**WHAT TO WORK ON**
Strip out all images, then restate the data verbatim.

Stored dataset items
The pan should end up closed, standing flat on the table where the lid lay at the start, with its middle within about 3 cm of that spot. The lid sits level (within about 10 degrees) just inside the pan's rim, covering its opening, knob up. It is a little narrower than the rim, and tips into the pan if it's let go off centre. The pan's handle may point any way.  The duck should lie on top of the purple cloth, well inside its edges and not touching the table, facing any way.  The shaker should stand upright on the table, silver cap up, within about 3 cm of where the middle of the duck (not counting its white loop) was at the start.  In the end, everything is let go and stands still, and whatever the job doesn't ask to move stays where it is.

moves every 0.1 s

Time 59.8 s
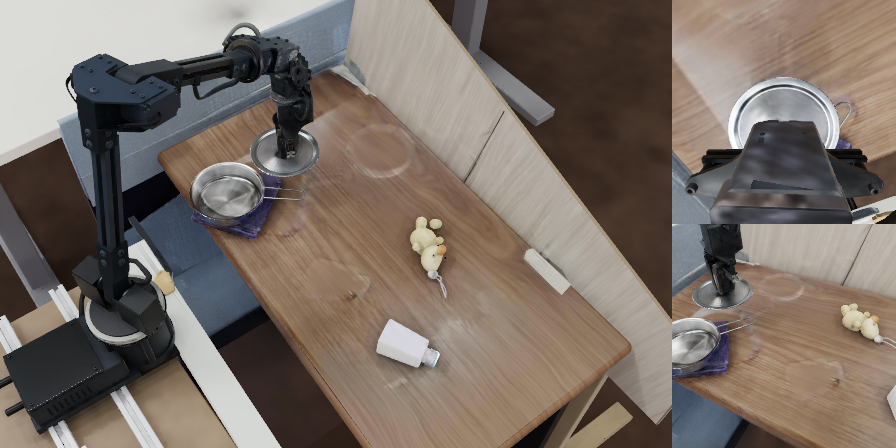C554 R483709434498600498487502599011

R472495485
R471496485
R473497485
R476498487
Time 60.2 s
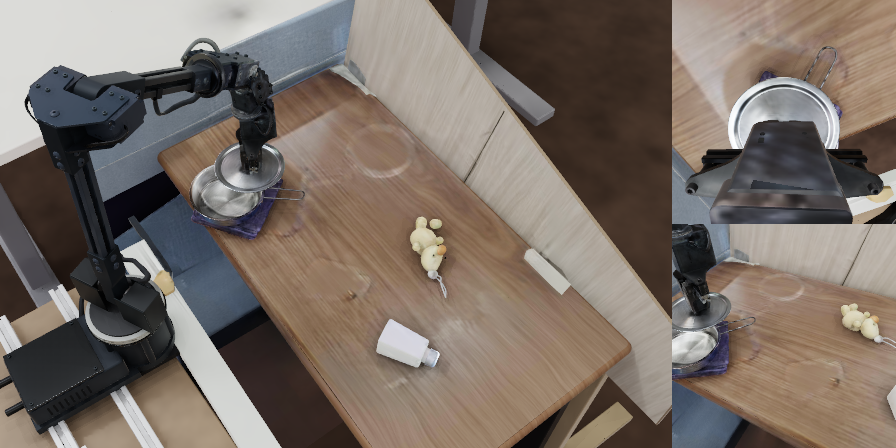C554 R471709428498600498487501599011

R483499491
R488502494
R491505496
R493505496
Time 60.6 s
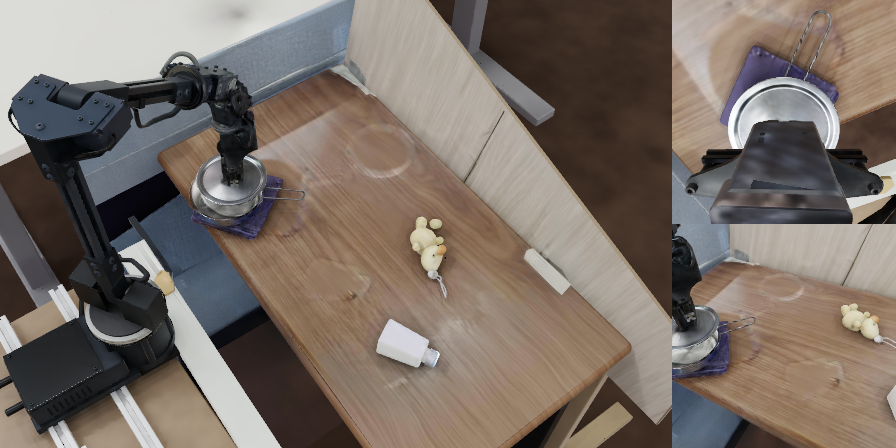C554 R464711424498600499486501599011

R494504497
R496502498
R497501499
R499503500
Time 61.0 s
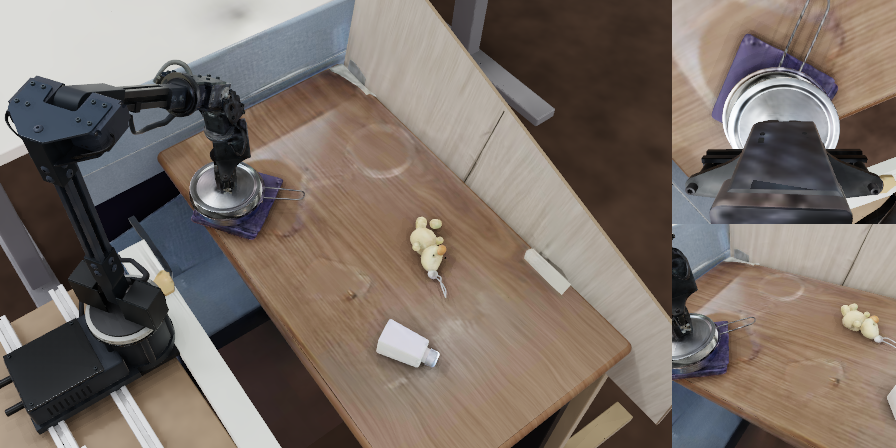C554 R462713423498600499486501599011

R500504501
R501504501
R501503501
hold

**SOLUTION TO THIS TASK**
The pan should end up closed, standing flat on the table where the lid lay at the start, with its middle within about 3 cm of that spot. The lid sits level (within about 10 degrees) just inside the pan's rim, covering its opening, knob up. It is a little narrower than the rim, and tips into the pan if it's let go off centre. The pan's handle may point any way.  The duck should lie on top of the purple cloth, well inside its edges and not touching the table, facing any way.  The shaker should stand upright on the table, silver cap up, within about 3 cm of where the middle of the duck (not counting its white loop) was at the start.  In the end, everything is let go and stands still, and whatever the job doesn't ask to move stays where it is.

moves every 0.1 s

Time 59.8 s
C554 R483709434498600498487502599011

R472495485
R471496485
R473497485
R476498487
Time 60.2 s
C554 R471709428498600498487501599011

R483499491
R488502494
R491505496
R493505496
Time 60.6 s
C554 R464711424498600499486501599011

R494504497
R496502498
R497501499
R499503500
Time 61.0 s
C554 R462713423498600499486501599011

R500504501
R501504501
R501503501
hold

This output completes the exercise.